Integr8sCode uses Docker Compose for deployment. All services — backend, frontend, workers, and infrastructure — run as containers orchestrated by a single docker-compose.yaml. Workers reuse the backend image with different command: overrides, so there's only one application image to build. Kubernetes is used only for executor pods (running user code); workers just need a kubeconfig to talk to the K8s API.

Architecture

flowchart TB
    Script[deploy.sh] --> DC

    subgraph Images["Container Images"]
        Base[Dockerfile.base] --> Backend[Backend Image]
    end

    subgraph DC["Docker Compose"]
        Compose[docker-compose.yaml] --> Containers
    end

    Images --> Containers

Deployment script

The deploy.sh script wraps Docker Compose:

show_help() {
    echo "Integr8sCode Deployment Script"
    echo ""
    echo "Usage: ./deploy.sh <command> [options]"
    echo ""
    echo "Commands:"
    echo "  dev [options]      Start full stack (docker-compose)"
    echo "                     --build             Rebuild images locally"
    echo "                     --no-build          Use pre-built images only (no build fallback)"
    echo "                     --wait              Wait for services to be healthy"
    echo "                     --timeout <secs>    Health check timeout (default: 300)"
    echo "                     --observability     Include Grafana, Jaeger, etc."
    echo "                     --debug             Include observability + Kafdrop"
    echo "  infra [options]    Start infrastructure only (mongo, redis, kafka, etc.)"
    echo "                     --wait              Wait for services to be healthy"
    echo "                     --timeout <secs>    Health check timeout (default: 120)"
    echo "  down               Stop all services"
    echo "  check              Run quality checks (ruff, mypy, bandit)"
    echo "  test               Run full test suite"
    echo "  logs [service]     View logs (defaults to all services)"
    echo "  status             Show status of running services"
    echo "  openapi [path]     Generate OpenAPI spec (default: docs/reference/openapi.json)"
    echo "  types              Generate TypeScript types for frontend from OpenAPI spec"
    echo "  help               Show this help message"
    echo ""
    echo "Configuration:"
    echo "  All settings come from backend/config.toml (single source of truth)"
    echo "  For CI/tests: cp backend/config.test.toml backend/config.toml"
    echo ""
    echo "Examples:"
    echo "  ./deploy.sh dev                    # Start dev environment"
    echo "  ./deploy.sh dev --build            # Rebuild and start"
    echo "  ./deploy.sh dev --wait             # Start and wait for healthy"
    echo "  ./deploy.sh logs backend           # View backend logs"
}

The script wraps Docker Compose with convenience commands for building, starting, stopping, and running tests.

Local development

Local development uses Docker Compose to spin up the entire stack on your machine.

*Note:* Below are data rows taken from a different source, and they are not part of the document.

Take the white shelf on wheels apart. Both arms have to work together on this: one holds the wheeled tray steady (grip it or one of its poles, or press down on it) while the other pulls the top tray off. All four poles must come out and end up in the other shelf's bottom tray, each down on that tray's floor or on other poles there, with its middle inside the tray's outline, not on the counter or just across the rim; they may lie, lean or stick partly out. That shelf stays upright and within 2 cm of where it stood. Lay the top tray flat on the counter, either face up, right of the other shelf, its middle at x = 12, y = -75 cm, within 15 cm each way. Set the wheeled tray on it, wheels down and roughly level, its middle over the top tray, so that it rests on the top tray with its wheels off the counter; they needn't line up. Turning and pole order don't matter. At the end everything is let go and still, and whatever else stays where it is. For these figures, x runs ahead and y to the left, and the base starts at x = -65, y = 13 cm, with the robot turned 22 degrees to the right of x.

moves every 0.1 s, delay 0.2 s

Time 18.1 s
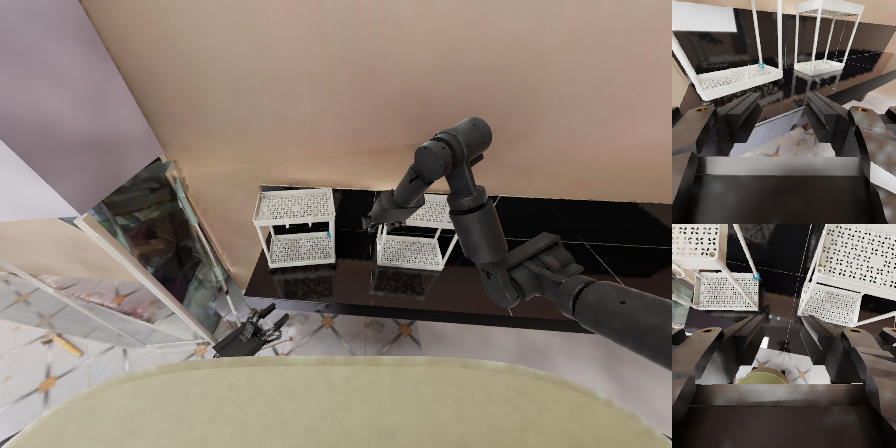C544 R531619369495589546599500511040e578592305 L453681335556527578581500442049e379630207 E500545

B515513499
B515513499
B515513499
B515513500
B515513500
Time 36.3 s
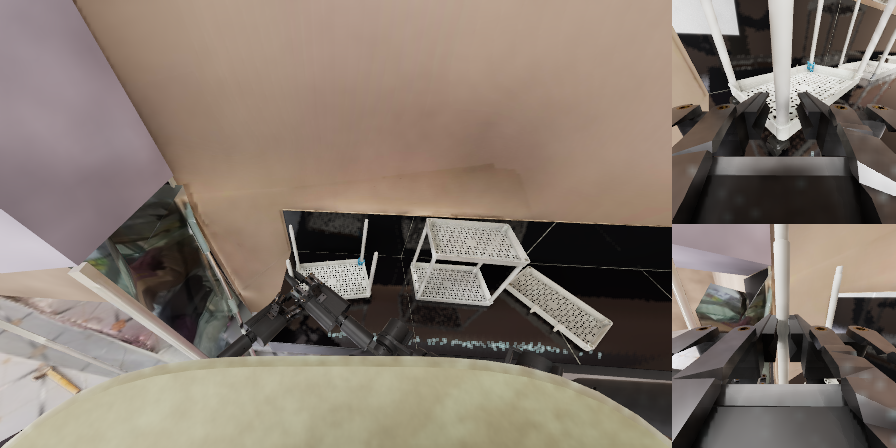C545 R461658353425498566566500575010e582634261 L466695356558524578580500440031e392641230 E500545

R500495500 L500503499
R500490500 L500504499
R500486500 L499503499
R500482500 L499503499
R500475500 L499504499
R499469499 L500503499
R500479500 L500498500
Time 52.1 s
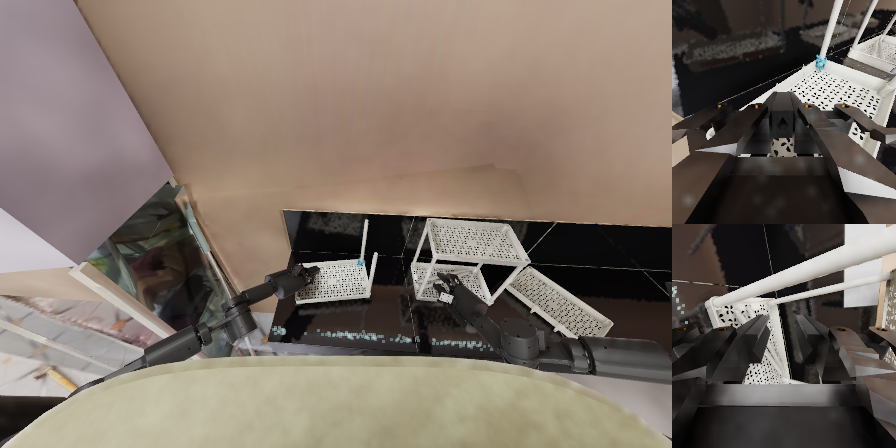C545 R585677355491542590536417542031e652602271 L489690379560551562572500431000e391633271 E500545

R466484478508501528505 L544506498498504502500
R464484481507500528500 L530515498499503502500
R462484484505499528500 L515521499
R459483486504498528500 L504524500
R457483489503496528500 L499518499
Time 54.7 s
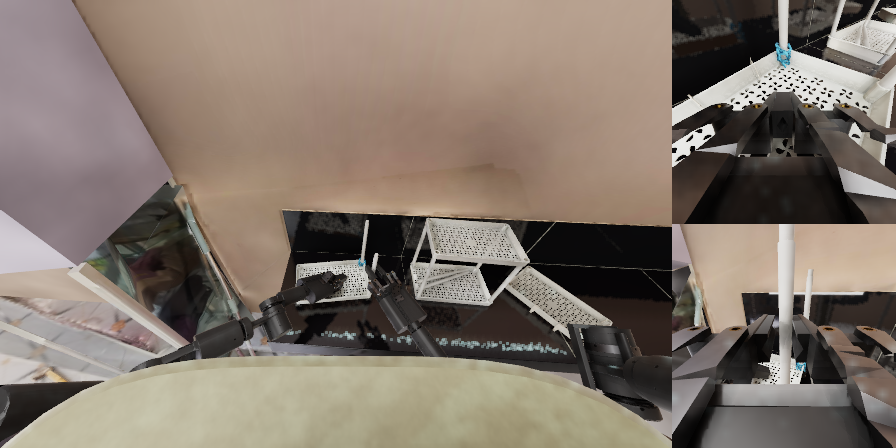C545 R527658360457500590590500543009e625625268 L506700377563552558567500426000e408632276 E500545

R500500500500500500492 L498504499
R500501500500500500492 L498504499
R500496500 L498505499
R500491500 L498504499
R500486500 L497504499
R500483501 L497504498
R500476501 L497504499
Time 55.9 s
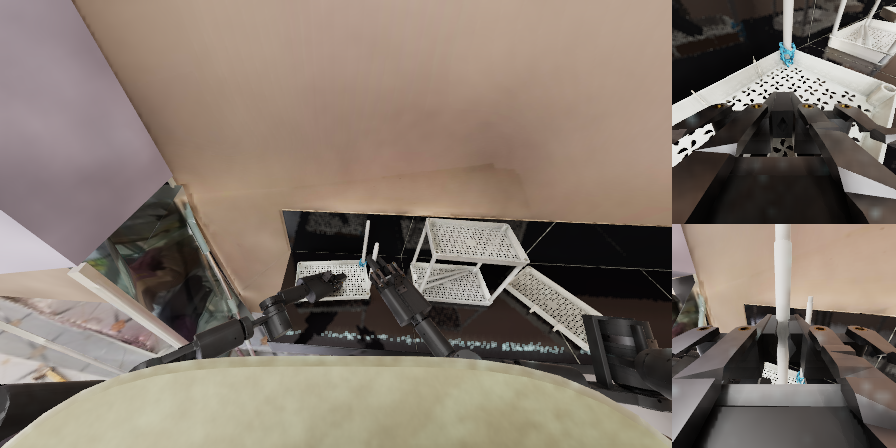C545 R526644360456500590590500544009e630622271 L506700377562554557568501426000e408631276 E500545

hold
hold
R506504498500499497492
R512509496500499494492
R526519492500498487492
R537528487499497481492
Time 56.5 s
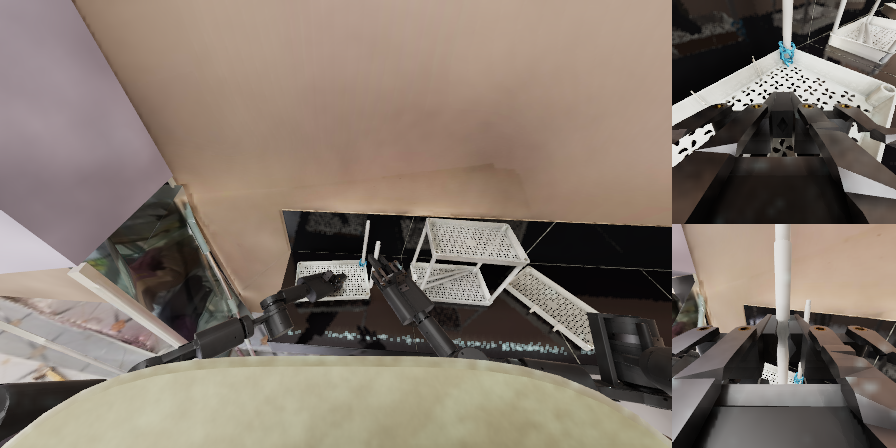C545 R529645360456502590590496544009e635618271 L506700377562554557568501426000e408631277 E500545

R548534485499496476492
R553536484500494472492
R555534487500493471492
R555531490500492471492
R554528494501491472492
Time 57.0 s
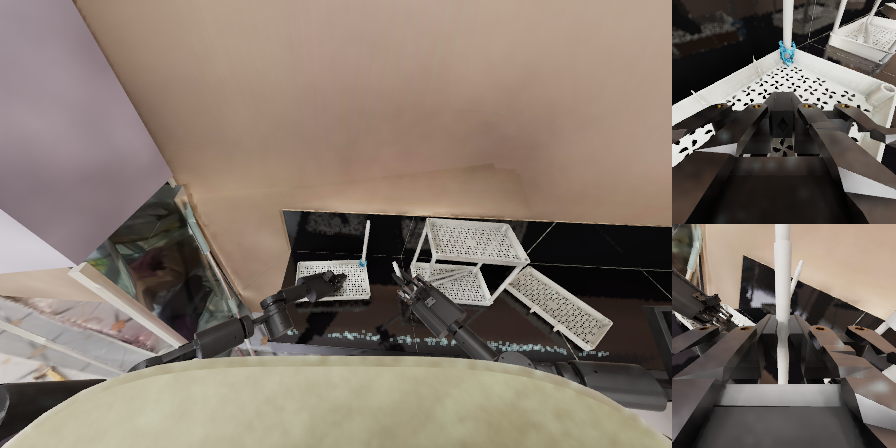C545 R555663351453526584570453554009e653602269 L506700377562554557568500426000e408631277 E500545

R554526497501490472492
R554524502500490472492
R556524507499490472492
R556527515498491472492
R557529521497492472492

The compose file defines all services with health checks and dependency ordering, so containers start in the correct sequence.

./deploy.sh dev

This brings up MongoDB, Redis, Kafka (KRaft mode), all six workers, the backend API, and the frontend. One initialization container runs automatically: user-seed populates the database with default user accounts. Kafka topics are created on-demand via auto.create.topics.enable when producers first publish or consumers subscribe.

Once the stack is running, you can access the services at their default ports.

Service URL
Frontend https://localhost:5001
Backend API https://localhost:443
Kafdrop (Kafka UI) http://localhost:9000
Jaeger (Tracing) http://localhost:16686
Grafana http://localhost:3000

The default credentials created by the seed job are user / user123 for a regular account and admin / admin123 for an administrator. You can override these via environment variables if needed.

DEFAULT_USER_PASSWORD=mypass ADMIN_USER_PASSWORD=myadmin ./deploy.sh dev

Hot reloading works for the backend since the source directory is mounted into the container. Changes to Python files trigger Uvicorn to restart automatically. The frontend runs its own dev server with similar behavior.

Docker build strategy

The backend uses a multi-stage build with a shared base image to keep startup fast:

flowchart LR
    subgraph Base["Dockerfile.base"]
        B1[python:3.12-slim]
        B2[system deps]
        B3[uv sync --locked]
    end

    subgraph Services["Service Images"]
        S1[Backend + Workers]
    end

    Base --> S1

The base image installs all production dependencies:

# Shared base image for all backend services
# Contains: Python, system deps, uv, and all Python dependencies
# Multi-stage build: gcc + dev headers only in builder, not in final image

FROM python:3.12-slim AS builder

WORKDIR /app

# Install build-time dependencies (gcc + dev headers for C extensions)
RUN apt-get update \
    && apt-get install -y --no-install-recommends \
    gcc \
    libsnappy-dev \
    liblzma-dev \
    && rm -rf /var/lib/apt/lists/*

# Install uv (using Docker Hub mirror - ghcr.io has rate limiting issues)
COPY --from=astral/uv:latest /uv /uvx /bin/

# Pre-compile bytecode for faster startup; copy mode avoids symlink issues with cache mounts
ENV UV_COMPILE_BYTECODE=1 UV_LINK_MODE=copy

# Copy dependency files
COPY pyproject.toml uv.lock ./

# Install Python dependencies with BuildKit cache mount for faster rebuilds
RUN --mount=type=cache,target=/root/.cache/uv \
    uv sync --locked --no-dev --no-install-project

FROM python:3.12-slim

WORKDIR /app

# Install only runtime dependencies (shared libs, no -dev headers, no gcc)
RUN apt-get update && apt-get upgrade -y \
    && apt-get install -y --no-install-recommends \
    curl \
    libsnappy1v5 \
    liblzma5 \
    && rm -rf /var/lib/apt/lists/*

# Copy uv from builder (avoids second Docker Hub pull, guarantees version consistency)
COPY --from=builder /bin/uv /bin/uvx /bin/

# Copy pre-built virtual environment from builder stage
COPY --from=builder /app/.venv /app/.venv

# Copy dependency files (needed for uv to recognize the project)
COPY pyproject.toml uv.lock ./

# Set paths: PYTHONPATH for imports, PATH for venv binaries (no uv run needed at runtime)
ENV PYTHONPATH=/app
ENV PATH="/app/.venv/bin:$PATH"
ENV KUBECONFIG=/app/kubeconfig.yaml

Each service image extends the base and copies only application code. Since dependencies rarely change, Docker's layer caching means most builds only rebuild the thin application layer.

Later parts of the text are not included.